4.3 Parallel with processes

from concurrent.futures import ProcessPoolExecutor

if __name__ == "__main__":
    with ProcessPoolExecutor(max_workers=8) as pool:
        results = list(pool.map(do_work, items))

Good when do_work is CPU-bound pure Python. Each worker gets its own interpreter and its own GIL. Arguments and return values are pickled across process boundaries — keep them small. The if __name__ == "__main__" guard is not optional on spawn systems; without it, the child re-imports your module and tries to spin up more children, ad infinitum.

5. Known pitfalls

5.1 “Threads don't speed up my code”

If the work is CPU-bound pure Python, it won't — the GIL serializes it. Switch to processes, or move the hot path into a C extension.
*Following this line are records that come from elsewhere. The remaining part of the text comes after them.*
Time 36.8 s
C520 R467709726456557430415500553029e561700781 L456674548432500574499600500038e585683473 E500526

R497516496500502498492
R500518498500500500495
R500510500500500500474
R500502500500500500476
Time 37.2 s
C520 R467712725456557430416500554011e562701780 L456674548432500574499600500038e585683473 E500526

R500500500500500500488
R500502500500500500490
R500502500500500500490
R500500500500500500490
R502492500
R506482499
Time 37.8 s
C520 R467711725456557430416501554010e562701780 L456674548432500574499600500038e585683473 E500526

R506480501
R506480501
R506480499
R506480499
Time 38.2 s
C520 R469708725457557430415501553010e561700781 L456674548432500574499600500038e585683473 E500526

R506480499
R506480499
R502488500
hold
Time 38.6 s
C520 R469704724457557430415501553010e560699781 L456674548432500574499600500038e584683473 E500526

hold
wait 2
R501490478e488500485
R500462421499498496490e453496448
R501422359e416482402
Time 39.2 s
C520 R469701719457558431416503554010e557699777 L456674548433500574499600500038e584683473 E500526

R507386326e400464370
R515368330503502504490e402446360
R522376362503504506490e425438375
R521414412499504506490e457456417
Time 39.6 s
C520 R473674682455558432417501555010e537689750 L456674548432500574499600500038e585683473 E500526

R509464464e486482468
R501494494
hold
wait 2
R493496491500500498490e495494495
5.2 “Processes are hanging on startup”

Usually one of: (a) missing if __name__ == "__main__" guard, (b) the target function isn't picklable (closures, lambdas, local functions), (c) CUDA or other native state was initialized in the parent before spawning — many libraries forbid forking after that.
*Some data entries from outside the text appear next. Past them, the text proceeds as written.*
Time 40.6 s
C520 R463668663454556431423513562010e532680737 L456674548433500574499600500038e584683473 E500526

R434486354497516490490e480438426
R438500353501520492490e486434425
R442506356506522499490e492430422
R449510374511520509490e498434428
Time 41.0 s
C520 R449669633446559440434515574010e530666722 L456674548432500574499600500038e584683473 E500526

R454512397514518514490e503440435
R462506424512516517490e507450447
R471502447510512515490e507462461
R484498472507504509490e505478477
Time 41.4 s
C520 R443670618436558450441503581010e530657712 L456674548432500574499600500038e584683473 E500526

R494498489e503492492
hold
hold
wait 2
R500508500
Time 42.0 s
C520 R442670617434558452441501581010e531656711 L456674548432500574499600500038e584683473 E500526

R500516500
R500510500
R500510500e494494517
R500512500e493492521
5.3 “My parallel code is slower than sequential”

Each unit is probably too small relative to coordination overhead. Batch the work (process N items per task), or use a lower-overhead mechanism — threads instead of processes, or the main thread with asyncio for I/O.

5.4 “The shared dict got corrupted”

Even under the GIL, a sequence of bytecode instructions is not atomic — the interpreter can release the GIL between them. Use threading.Lock, queue.Queue, or thread-local storage. Don't assume “the GIL will protect me”; it protects the interpreter from itself, not your data structures from you.

6. When to pick what

A short decision tree:

  • One machine, I/O-bound — threads, or asyncio if the library supports it.
  • One machine, CPU-bound pure Python — processes.
  • One machine, CPU-bound via NumPy/Torch/etc. — threads often work, because the heavy lifting happens outside the GIL. Measure first.
  • One machine, tiny units of work — sequential. Seriously. Benchmark before reaching for parallelism.
  • Many machines — a distributed framework. Out of scope here, but the single-machine decisions still matter inside each node.

The boring path is usually right: start sequential, measure, then pick the smallest jump (threads or processes) that buys you what you need. Parallelism is a cost you pay for throughput; pay it deliberately.